Off-label drug use embodies a thorough clinical diagnosis and evaluation of treatment needs and should not be confused with unreasonable drug use, but it also faces potential risks with drug safety and legal issues. We first established a guideline working group. Following the guideline development process recommended by the World Health Organization Handbook and the Chinese Medical Association, the key questions were determined through literature searches of PubMed, CNKI (Chinese National Knowledge Infrastructure) and other databases. Both the evidence and the clinicians’ diagnosis and treatment workload were considered to formulate the initial recommendations. Finally, two rounds of Delphi surveys and one expert seminar were organized to determine the final recommendations of this guideline. Meanwhile, we graded the recommendations based on the body of evidence. We determined nine questions and proposed a total of 23 recommendations regarding the definition of off-label use of drugs, applicable circumstances, classification of evidence, informed consent, legal basis, adverse drug reaction monitoring and evaluation, management procedure, responsibilities and obligations of different stakeholders, medical insurance reimbursement, and the national approval system. This guideline standardized clinical off-label drug use and provided suggestions and references for the management of off-label drug use.

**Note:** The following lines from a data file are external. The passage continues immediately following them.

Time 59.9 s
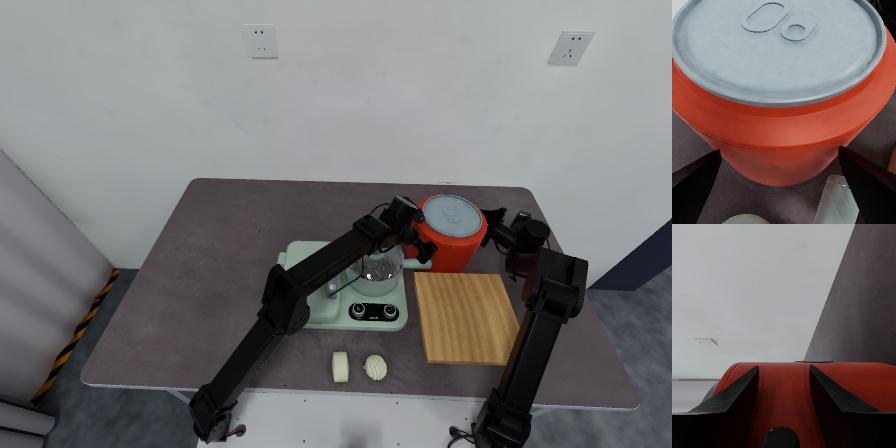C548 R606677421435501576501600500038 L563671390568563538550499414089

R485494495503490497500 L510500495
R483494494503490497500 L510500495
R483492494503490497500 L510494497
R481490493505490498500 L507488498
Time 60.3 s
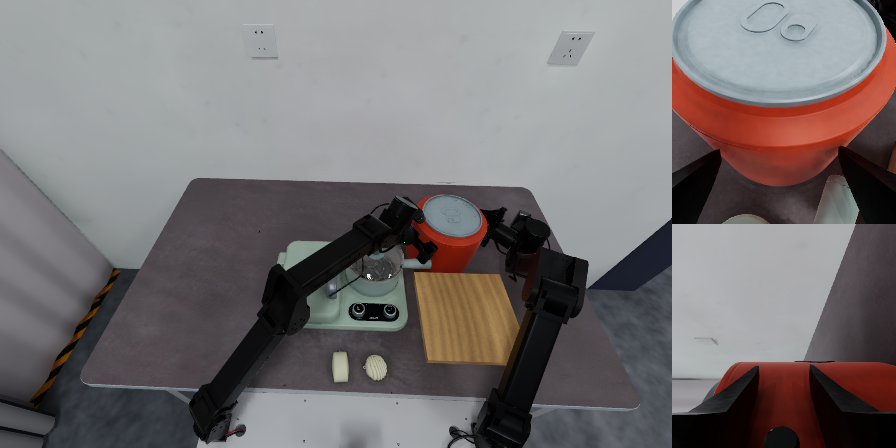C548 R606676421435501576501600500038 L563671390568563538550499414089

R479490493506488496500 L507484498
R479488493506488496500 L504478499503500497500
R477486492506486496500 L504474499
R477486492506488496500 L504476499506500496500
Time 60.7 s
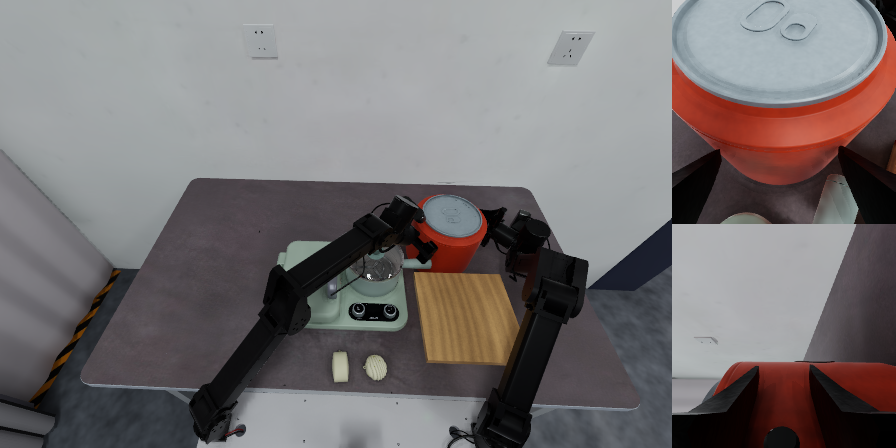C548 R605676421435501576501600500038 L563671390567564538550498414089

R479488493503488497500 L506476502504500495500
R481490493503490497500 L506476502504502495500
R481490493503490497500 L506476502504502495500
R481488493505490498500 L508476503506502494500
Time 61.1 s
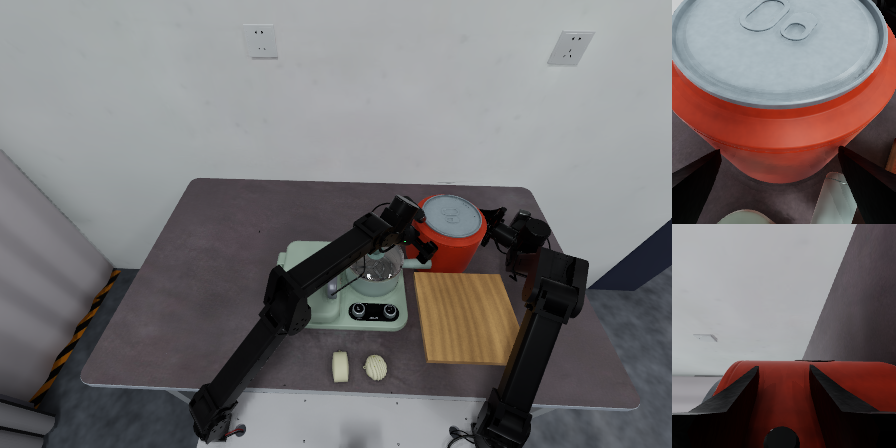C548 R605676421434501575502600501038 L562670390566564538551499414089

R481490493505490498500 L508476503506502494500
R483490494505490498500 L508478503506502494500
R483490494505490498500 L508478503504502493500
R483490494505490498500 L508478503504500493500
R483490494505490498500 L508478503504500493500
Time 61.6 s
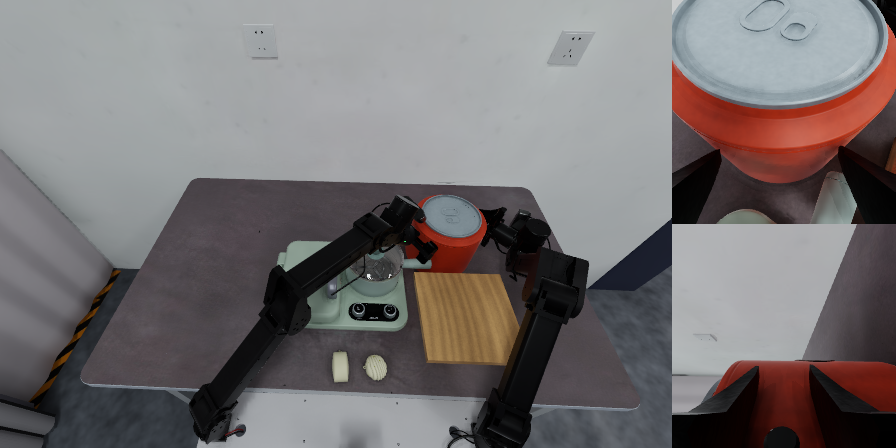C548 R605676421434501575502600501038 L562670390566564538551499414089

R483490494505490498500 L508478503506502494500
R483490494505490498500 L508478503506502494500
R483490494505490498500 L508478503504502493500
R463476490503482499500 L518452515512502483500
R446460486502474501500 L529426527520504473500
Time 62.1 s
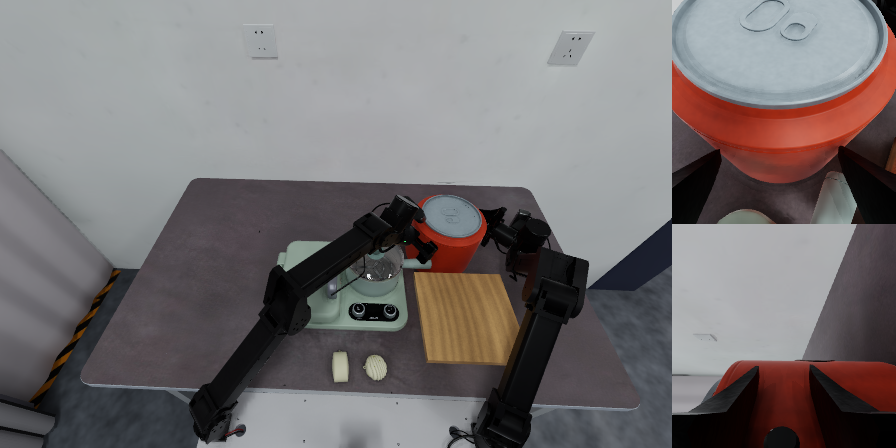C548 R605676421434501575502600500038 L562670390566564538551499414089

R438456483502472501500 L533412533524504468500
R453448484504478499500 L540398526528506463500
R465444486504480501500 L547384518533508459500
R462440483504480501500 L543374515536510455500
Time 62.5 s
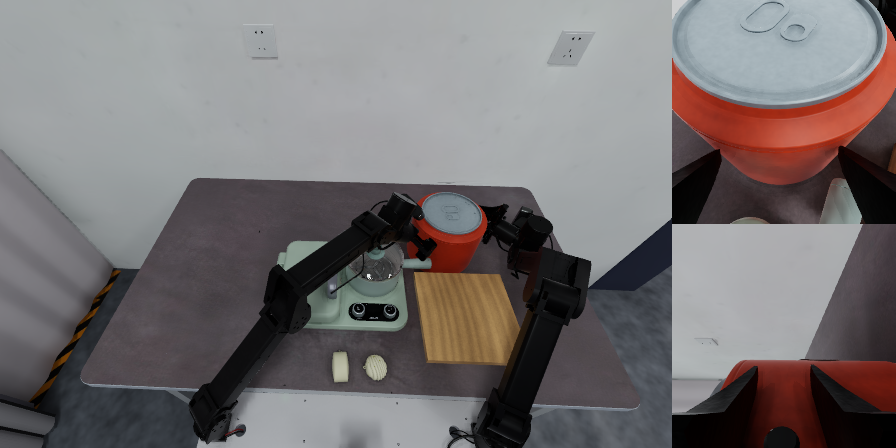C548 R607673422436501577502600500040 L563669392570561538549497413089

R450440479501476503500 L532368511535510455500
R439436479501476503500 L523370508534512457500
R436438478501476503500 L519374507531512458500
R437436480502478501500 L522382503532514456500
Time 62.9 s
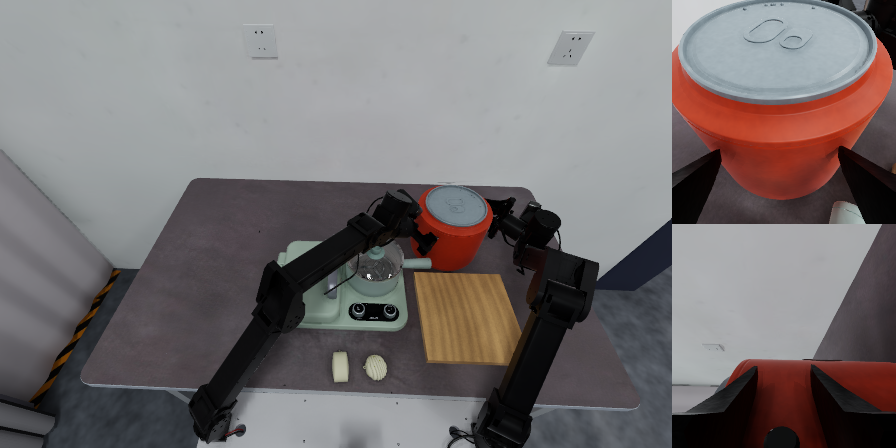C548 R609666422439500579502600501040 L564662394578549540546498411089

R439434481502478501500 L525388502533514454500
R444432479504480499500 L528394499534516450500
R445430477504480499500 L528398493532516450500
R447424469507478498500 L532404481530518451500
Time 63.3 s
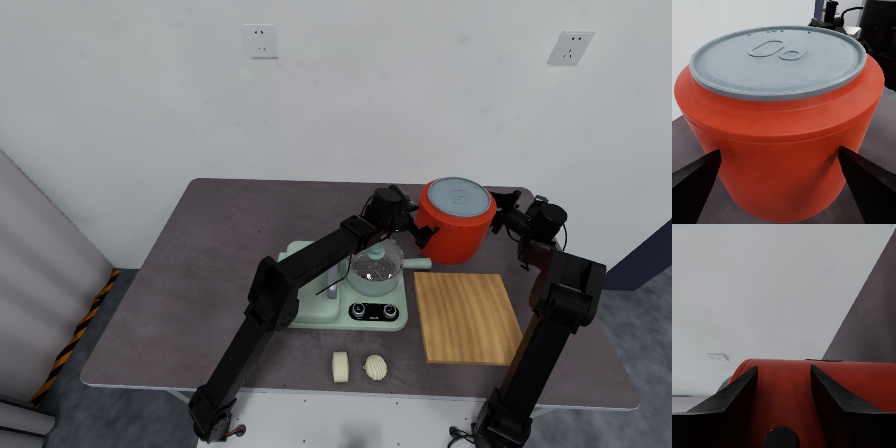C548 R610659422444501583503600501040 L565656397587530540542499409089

药品超说明书用药（off-label drug use）体现了对治疗需求的全面临床诊断与评估，不应与不合理用药相混淆，但同时也面临药品安全与法律合规等潜在风险。本研究首先组建了指南制定工作组，遵循《世界卫生组织指南制定手册》（World Health Organization Handbook）及中华医学会推荐的指南制定流程，通过检索PubMed、中国知网（Chinese National Knowledge Infrastructure，CNKI）等数据库确定核心研究问题，综合考量循证证据与临床医师诊疗工作量，制定初步指南推荐意见。最终通过两轮德尔菲（Delphi）专家咨询及1次专家研讨会，确定本指南的最终推荐意见。同时，本研究基于证据体对推荐意见进行了分级。本研究明确了9个核心议题，共提出23条推荐意见，涉及药品超说明书用药的定义、适用情形、证据分级、知情同意、法律依据、药品不良反应监测与评价、管理流程、不同利益相关方的权责、医保报销及国家审批制度等内容。本指南实现了临床药品超说明书用药的规范化管理，为超说明书用药的管理工作提供了参考依据与实践建议。